Morning drives are still in the same way the outdoors is still after a night of excessive partying or terrible insomnia. As the sun comes up, a gentle yet sinister movement descents upon the landscape. The stillness hides the activity of the night lending to a pervasive feeling that something lurks beneath. This is confirmed by the bloody faces of the predators who have had a successful night.

Morning safari ends at about 11:30 a.m., again depending on what nature offers. Lunch is taken at 1 p.m. under the shade of a tree. I chat with other safari goers until about three, return to the tent for a minute and head back out at four for tea and cake that I rarely eat.

Safari is a fascinating petri dish of two kingdoms whose co-dependent divorce has taken years to finalize. It’s ridiculous and decadent, but it’s also the coolest thing I’ve ever done and I’ve done a lot of cool shit. Among the fascinating things I witnessed, here are a few favs:

  • A lioness carousing with her three cubs
  • A baby elephant learning to use its trunk
  • A leopard chomping a kill. She wasn’t able to drag it into a tree before the hyenas got it. The crunching of bones was intense.
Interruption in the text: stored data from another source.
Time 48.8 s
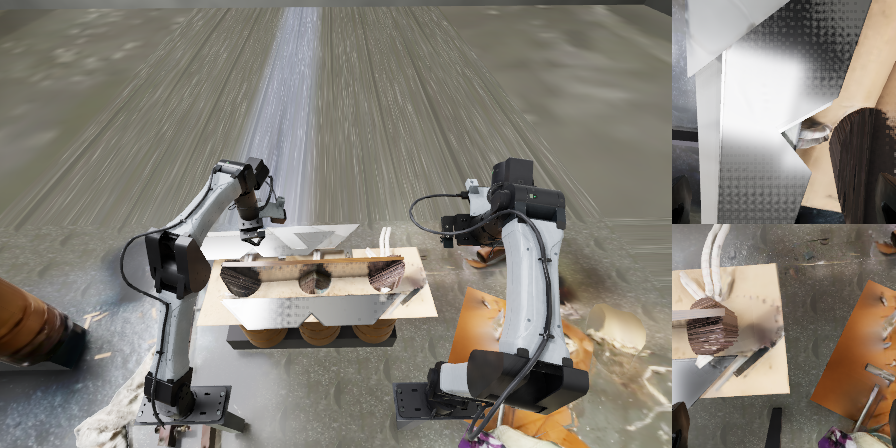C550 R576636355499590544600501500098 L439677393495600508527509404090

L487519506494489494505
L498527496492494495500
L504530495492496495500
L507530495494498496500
The triumphant removal of the antelope’s head was otherworldly
  • A family of cheetahs bloody and relaxing with stuffed bellies after a kill
  • A minutes-old gazelle lying in a gelatinous heap by the side of the road
  • A killing filed on a walking safari (more on this later)

As amazing as this first safari was, my next trip will be a week-long camping trip followed by a climb up Mt. Kenya. At this point in my life, I cannot imagine choosing to go on lengthy trips outside of Africa. First I fell in love with South America. Now I’ve fallen for Africa.

“If you get a chance, take it. If it changes your life, let it.”